Understanding the Berlin patient's unexpected cure

news
11 November 2017

A decade ago, the medical world was shocked when a patient in Berlin, Germany, had been declared free of HIV after receiving a stem cell transplant to treat cancer.

Doctors have repeatedly tried to replicate the result, but this HIV cure has evaded other patients so far.

Dr Jonah Sacha and colleagues at OHSU's Vaccine & Gene Therapy Institute are among the many scientists who are seeking to understand why the much-studied "Berlin patient" was so fortunate.

Now, they've developed a new way to understand his cure. Sacha's team has shown a species of monkey called Mauritian cynomolgus macaques can successfully receive stem cell transplants.

Researchers have long used a different monkey species to research stem cell transplants, but that species' biological characteristics means it can't be reliably used to find good donor matches to mimic human stem transplants.

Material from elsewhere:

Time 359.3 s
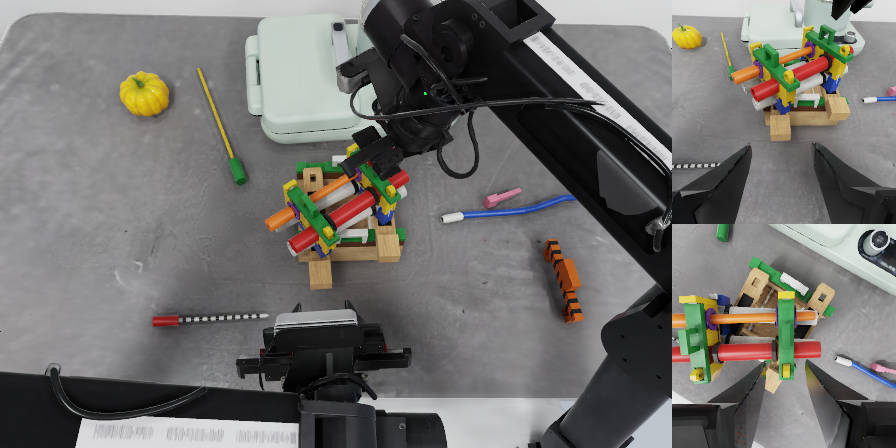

In a paper published 10 November in the journal Nature Communications, Sacha and colleagues report they successfully performed stem transplants on two monkeys more than a year ago that continue to lead healthy lives today.

The recipients did not suffer from the many common adverse effects of stem transplants, including the gruelling graft-versus-host disease, which can cause severe liver damage, rashes, diarrhoea and even death.

The finding provides Sacha a critical tool needed to explore how the Berlin patient was cured. As a result of the finding, researchers can also use Mauritian cynomolgus macaques to improve stem cell transplant outcomes for human patients with other blood-related conditions such as leukemia and sickle-cell disease.